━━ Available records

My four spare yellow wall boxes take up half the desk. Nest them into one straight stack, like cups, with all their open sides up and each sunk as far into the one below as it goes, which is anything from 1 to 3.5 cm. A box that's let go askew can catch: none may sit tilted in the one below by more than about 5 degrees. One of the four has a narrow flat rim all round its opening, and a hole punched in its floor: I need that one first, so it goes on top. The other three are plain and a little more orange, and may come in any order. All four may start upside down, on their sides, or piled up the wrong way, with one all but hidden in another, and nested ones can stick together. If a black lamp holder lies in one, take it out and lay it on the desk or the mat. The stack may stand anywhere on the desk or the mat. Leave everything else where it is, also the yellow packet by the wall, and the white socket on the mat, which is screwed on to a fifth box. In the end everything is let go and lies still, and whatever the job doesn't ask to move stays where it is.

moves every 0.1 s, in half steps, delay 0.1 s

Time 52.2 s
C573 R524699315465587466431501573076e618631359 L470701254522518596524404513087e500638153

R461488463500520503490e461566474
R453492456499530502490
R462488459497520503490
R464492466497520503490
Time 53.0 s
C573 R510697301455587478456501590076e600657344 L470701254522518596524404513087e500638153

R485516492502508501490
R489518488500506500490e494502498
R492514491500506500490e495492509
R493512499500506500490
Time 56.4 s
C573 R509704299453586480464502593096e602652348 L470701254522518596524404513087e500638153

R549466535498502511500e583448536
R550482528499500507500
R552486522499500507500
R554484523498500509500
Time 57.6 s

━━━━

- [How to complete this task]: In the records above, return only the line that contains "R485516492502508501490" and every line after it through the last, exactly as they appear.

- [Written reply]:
R485516492502508501490
R489518488500506500490e494502498
R492514491500506500490e495492509
R493512499500506500490
Time 56.4 s
C573 R509704299453586480464502593096e602652348 L470701254522518596524404513087e500638153

R549466535498502511500e583448536
R550482528499500507500
R552486522499500507500
R554484523498500509500
Time 57.6 s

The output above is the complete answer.